The RDX takes its design cues from the 2016 Precision Concept shown at the Detroit auto show. Last week, Acura teased an image of its Type-S Concept that will be fully revealed at Monterey Car Week in mid-August. Both concepts foreshadow the future of Acura's next-generation vehicles and performance variants.
ILX: Acura's entry-level sedan dates to the 2013 model year when it arrived on a platform shared by the last-generation Honda Civic. The compact's last freshening — for the 2019 model year — updated the styling with the new corporate diamond pentagon grille and a lower price. The A-Spec trim has added some visual verve but no more horsepower. The recent freshening means that the second-generation ILX likely won't arrive until the 2021 model year. The new ILX is expected to be sharply different in every way, with a turbocharged engine, bolder design language and more premium materials.
TLX: The midsize sedan was introduced as a 2015 model, which makes it ripe for a redesign. Dealers and customers, however, are going to have to wait a little longer. Acura is starting to deliver special editions of the carryover 2020 TLX, which are built at the automaker's Performance Manufacturing Center in Ohio that makes the NSX supercar. The TLX PMC Edition in Valencia Red Pearl paint will be a swan song for the current generation, as its replacement should be announced soon. Expect more powerful engines and design cues from Acura's concept vehicles. Expect a TLX Type-S variant in 2020 or 2021.
RLX: Acura's flagship sedan has been allowed to drift off into irrelevance in recent years. The first generation dates to the 2014 model year. Efforts to keep the RLX fresh, including the addition of the diamond pentagon grille for the 2018 model year, haven't been enough to keep consumers interested. Monthly sales are averaging just over 100 units so far this year, and there's been little chatter about the car's future. At some point, it will likely be discontinued.

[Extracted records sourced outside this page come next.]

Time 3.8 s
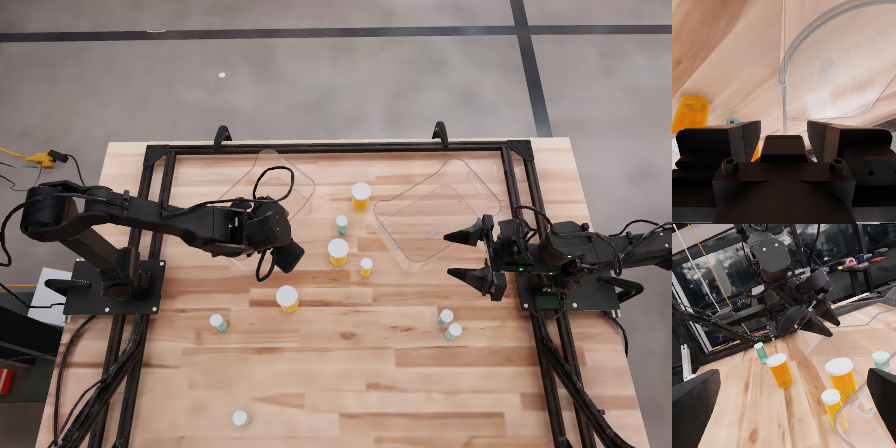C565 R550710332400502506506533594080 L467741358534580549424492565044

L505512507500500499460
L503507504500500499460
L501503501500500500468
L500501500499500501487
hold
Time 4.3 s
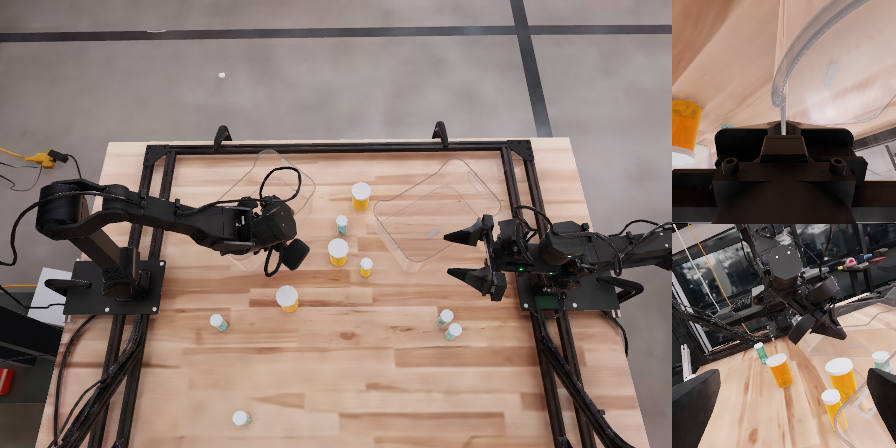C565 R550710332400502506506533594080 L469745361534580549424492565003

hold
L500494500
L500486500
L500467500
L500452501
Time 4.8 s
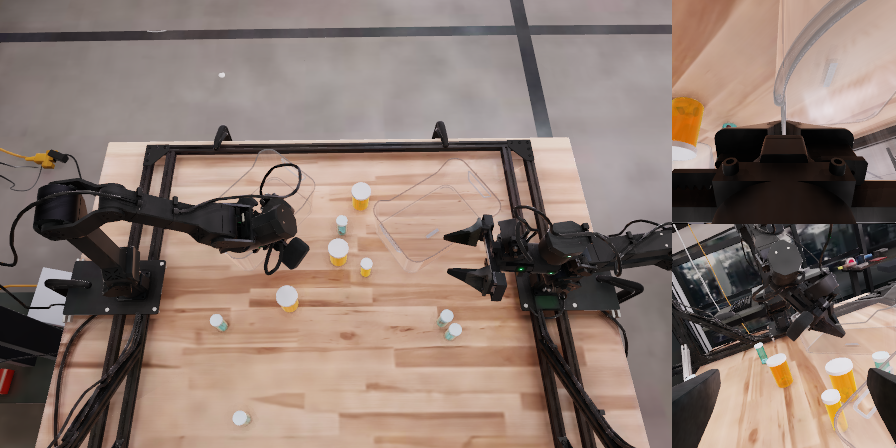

RDX: The third generation of the popular crossover debuted last year as the first of the redesigned models to define Acura's new direction for performance and luxury. It quickly set a sales record, and continues near the top of the luxury compact crossover segment this year. The 2020 model is a carryover, and a freshening is likely for the 2022 model year.
MDX: The crossover hasn't been redesigned since the 2014 model year, although it received a freshening for 2019 that included the addition of an A-Spec appearance package. It carries over into 2020 but a redesign is likely to be rolled out soon. Like the TLX, the current MDX is also getting a special PMC Edition from the Performance Manufacturing Center. Styling for the next generation shouldn't wander too far from that of the RDX.
NSX: The second-generation supercar emerged for 2017 after years of promises by Acura and a long wait. It received some minor exterior changes and a special orange paint for 2019. The low-volume vehicle is likely to receive new colors, special editions and small changes for several years before there is any talk of a third generation. Speculation in auto forums is that the NSX is overdue for a high-performance edition. The last generation of the NSX included a Type-R variant designed for track use. Given Acura's racing heritage, a hotter NSX Type-R is likely coming sooner than later.